By your signature and the signature of the Company’s representative on the Notice of Stock Option Grant above, you and the Company agree that this Option is granted under and governed by the terms and conditions of the Notable Labs, Inc. 2015 Stock Plan (the “Plan”), and this Option Agreement. Optionee has reviewed the Plan and this Option Agreement in their entirety, has had an opportunity to obtain the advice of counsel prior to executing this Option Agreement and fully understands all provisions of the Plan and Option Agreement. Optionee hereby agrees to accept as binding, conclusive and final all decisions or interpretations of the Administrator upon any questions relating to the Plan or Option Agreement.

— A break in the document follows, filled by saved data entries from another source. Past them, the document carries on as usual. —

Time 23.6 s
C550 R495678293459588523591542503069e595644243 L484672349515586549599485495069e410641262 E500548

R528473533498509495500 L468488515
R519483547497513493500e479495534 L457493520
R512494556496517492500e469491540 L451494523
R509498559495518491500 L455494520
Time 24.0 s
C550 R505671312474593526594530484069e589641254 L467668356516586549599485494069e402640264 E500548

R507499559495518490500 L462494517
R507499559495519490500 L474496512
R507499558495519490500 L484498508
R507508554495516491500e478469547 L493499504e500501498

Optionee further agrees to notify the Company upon any change in the residence address indicated in the Notice of Stock Option Grant above.

 

Unless otherwise defined herein, the terms defined in the Plan shall have the same defined meanings in this Option Agreement.

 

2. AGREEMENT

 

A. Grant of Option.

 

The Plan Administrator of the Company hereby grants to the Optionee named in the Notice of Stock Option Grant attached as Part I of this Agreement (the “Optionee”) an option (the “Option”) to purchase the number of Shares, as set forth in the Notice of Stock Option Grant, at the exercise price per share set forth in the Notice of Stock Option Grant (the “Exercise Price”), subject to the terms and conditions of the Plan, which is incorporated herein by reference. Subject to Section 15(c) of the Plan, in the event of a conflict between the terms and conditions of the Plan and the terms and conditions of this Option Agreement, the terms and conditions of the Plan shall prevail.

 

If designated in the Notice of Stock Option Grant as an Incentive Stock Option (“ISO”), the Option is intended to qualify as an Incentive Stock Option under Section 422 of the Code. However, if the Option is intended to be an Incentive Stock Option, to the extent that it (and all other Incentive Stock Options granted to Optionee by the Company or any Parent or Subsidiary, including under other plans of the Company) exceeds the One Hundred Thousand Dollars ($100,000) rule of Code Section 422(d), it shall be treated as a Nonstatutory Stock Option (“NSO”).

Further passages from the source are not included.